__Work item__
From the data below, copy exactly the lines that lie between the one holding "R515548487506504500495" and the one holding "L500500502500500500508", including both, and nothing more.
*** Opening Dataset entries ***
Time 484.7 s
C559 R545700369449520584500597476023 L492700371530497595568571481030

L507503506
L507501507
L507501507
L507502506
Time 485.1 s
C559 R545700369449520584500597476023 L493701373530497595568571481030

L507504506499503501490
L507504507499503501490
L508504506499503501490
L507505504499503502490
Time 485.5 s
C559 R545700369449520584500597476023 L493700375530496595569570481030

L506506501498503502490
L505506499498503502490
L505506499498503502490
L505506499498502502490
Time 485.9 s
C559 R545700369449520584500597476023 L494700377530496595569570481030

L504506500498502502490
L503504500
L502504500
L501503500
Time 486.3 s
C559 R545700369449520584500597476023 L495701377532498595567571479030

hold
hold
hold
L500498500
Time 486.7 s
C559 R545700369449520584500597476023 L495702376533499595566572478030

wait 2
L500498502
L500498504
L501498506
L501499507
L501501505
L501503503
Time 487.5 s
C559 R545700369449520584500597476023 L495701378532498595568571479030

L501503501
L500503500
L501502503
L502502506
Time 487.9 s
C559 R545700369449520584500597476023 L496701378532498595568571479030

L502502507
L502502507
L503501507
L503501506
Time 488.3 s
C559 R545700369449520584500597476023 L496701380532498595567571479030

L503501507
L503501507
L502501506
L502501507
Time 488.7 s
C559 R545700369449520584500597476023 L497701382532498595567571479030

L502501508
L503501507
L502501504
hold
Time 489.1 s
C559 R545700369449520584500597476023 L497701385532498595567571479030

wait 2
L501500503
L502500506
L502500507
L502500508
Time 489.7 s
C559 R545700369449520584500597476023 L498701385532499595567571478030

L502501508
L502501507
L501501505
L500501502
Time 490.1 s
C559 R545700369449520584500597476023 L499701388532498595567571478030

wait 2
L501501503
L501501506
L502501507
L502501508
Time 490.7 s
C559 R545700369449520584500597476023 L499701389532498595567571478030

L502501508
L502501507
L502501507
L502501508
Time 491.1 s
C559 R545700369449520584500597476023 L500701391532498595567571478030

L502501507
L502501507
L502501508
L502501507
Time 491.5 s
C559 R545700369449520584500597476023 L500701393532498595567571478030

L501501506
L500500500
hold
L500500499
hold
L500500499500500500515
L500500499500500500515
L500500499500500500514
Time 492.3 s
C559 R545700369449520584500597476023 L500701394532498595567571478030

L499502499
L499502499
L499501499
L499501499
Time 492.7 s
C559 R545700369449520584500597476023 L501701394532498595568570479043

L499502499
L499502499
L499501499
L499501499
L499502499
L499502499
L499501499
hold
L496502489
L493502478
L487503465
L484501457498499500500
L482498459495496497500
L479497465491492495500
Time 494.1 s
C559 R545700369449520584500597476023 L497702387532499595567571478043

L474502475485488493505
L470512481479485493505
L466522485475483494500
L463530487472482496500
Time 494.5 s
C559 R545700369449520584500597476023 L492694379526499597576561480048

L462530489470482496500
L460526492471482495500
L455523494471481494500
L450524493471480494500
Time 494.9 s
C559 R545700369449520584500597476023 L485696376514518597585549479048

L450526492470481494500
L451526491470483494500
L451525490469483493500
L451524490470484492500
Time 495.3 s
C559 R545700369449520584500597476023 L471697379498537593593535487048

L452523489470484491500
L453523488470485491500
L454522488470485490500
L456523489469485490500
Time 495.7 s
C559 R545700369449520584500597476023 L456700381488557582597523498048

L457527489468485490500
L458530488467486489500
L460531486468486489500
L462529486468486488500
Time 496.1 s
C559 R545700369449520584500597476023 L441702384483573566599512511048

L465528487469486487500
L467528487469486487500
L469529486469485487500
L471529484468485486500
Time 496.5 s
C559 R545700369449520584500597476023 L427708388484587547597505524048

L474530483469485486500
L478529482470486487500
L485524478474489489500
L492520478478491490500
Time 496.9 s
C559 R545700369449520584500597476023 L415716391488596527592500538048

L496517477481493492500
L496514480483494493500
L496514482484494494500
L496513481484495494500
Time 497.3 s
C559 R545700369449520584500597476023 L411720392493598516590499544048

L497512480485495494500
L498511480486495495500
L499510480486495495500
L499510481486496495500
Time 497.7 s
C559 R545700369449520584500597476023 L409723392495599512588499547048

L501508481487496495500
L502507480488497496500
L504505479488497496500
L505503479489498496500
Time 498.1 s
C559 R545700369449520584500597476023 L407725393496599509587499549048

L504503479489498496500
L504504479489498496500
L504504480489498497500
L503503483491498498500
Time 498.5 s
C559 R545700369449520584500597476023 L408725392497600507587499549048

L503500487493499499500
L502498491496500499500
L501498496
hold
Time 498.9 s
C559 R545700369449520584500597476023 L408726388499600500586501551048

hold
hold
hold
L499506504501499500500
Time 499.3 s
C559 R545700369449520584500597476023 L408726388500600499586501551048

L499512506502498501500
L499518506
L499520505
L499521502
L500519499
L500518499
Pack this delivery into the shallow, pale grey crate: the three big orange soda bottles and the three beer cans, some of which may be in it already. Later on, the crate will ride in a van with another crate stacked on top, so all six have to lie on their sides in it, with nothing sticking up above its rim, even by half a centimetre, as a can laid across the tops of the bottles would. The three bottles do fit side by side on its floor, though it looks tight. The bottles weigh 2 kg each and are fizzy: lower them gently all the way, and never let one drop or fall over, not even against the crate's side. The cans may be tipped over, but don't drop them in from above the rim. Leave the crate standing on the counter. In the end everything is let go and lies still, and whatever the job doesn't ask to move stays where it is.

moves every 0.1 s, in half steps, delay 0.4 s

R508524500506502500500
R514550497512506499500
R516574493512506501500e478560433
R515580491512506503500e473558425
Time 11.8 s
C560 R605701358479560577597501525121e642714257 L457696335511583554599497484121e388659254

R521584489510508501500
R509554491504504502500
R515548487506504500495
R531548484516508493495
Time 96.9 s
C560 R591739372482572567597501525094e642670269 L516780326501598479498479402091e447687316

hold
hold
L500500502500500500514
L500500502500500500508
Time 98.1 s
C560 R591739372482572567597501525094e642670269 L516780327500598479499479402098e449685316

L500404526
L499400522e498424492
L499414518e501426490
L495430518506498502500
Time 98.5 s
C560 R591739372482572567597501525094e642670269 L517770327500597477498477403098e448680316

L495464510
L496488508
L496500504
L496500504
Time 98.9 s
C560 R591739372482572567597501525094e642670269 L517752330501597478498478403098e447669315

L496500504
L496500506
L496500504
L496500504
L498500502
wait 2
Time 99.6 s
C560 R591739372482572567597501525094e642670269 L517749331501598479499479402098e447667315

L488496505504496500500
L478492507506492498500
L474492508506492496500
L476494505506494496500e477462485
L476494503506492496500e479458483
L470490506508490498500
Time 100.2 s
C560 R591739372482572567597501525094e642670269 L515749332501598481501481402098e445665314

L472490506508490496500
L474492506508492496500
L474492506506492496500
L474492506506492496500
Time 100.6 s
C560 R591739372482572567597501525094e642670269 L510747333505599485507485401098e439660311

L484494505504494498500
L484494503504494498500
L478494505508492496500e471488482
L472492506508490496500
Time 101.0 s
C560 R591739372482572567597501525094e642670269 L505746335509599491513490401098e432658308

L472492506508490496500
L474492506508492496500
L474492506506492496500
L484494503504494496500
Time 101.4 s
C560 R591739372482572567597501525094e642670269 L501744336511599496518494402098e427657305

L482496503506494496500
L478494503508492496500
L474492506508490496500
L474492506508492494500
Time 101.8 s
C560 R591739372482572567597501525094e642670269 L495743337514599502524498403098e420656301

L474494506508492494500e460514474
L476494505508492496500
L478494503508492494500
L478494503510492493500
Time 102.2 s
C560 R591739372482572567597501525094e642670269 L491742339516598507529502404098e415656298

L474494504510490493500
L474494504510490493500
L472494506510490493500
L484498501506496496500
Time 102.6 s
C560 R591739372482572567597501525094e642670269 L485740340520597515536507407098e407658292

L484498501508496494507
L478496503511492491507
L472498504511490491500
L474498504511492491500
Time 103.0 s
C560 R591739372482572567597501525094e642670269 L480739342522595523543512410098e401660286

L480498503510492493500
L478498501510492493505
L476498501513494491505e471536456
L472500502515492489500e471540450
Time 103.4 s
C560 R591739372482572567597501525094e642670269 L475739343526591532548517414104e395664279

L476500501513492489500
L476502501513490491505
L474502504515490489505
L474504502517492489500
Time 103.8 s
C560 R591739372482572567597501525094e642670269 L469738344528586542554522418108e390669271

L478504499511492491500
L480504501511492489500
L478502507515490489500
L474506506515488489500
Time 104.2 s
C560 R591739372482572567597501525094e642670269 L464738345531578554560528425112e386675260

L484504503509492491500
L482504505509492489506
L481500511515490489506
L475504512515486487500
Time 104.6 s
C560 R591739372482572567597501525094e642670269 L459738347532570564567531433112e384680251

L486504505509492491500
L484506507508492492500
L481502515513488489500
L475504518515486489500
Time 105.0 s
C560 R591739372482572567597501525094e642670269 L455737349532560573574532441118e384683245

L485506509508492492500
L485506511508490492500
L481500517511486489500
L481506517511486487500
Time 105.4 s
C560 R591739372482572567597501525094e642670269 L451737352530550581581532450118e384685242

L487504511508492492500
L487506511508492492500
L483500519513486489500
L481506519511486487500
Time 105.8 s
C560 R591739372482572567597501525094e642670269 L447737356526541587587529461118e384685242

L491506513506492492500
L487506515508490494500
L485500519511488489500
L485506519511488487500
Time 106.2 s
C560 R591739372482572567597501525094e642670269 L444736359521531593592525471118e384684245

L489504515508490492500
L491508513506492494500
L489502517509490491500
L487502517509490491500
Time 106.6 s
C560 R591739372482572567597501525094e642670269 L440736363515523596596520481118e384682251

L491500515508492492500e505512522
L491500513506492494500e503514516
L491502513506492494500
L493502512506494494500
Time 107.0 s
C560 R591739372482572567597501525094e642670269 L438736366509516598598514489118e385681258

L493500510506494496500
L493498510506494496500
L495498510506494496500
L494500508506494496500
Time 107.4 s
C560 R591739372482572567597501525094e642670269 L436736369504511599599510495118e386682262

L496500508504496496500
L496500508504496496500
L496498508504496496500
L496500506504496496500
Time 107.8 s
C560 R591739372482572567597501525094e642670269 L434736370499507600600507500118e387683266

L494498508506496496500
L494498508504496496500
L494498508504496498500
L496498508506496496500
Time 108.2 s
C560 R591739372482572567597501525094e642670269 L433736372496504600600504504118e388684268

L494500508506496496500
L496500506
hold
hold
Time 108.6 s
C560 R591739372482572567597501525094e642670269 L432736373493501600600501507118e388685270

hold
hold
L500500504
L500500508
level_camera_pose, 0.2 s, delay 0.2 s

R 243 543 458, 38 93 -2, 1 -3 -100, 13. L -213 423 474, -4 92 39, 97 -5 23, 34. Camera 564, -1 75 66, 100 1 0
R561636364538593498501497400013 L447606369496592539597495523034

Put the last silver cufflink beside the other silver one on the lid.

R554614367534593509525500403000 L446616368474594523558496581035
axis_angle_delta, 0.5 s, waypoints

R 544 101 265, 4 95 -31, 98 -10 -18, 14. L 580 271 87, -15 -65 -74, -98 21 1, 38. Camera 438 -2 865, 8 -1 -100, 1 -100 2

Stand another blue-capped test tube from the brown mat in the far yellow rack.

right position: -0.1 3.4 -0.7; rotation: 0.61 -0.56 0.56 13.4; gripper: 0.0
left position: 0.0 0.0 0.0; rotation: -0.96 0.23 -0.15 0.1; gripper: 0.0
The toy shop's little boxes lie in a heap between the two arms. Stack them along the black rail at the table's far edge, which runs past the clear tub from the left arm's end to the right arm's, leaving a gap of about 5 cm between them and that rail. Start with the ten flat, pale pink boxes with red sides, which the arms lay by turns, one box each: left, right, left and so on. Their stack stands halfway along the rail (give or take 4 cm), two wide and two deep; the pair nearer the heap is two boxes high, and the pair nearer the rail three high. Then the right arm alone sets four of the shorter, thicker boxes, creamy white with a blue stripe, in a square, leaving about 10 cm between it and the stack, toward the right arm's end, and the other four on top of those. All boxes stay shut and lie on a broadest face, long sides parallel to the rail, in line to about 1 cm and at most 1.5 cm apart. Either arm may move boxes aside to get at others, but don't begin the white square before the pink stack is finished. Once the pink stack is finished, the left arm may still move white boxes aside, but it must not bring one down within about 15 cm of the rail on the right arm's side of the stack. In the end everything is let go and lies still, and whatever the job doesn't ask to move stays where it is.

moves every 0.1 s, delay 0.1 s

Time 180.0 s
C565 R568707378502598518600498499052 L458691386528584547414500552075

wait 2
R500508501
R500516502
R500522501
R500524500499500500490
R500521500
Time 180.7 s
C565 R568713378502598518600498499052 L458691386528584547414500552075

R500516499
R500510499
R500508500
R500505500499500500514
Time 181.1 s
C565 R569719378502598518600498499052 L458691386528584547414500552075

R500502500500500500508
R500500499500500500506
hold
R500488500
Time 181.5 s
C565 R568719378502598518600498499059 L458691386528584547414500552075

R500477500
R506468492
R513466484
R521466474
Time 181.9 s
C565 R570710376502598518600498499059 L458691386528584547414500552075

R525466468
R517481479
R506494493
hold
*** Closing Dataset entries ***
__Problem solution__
R515548487506504500495
R531548484516508493495
Time 96.9 s
C560 R591739372482572567597501525094e642670269 L516780326501598479498479402091e447687316

hold
hold
L500500502500500500514
L500500502500500500508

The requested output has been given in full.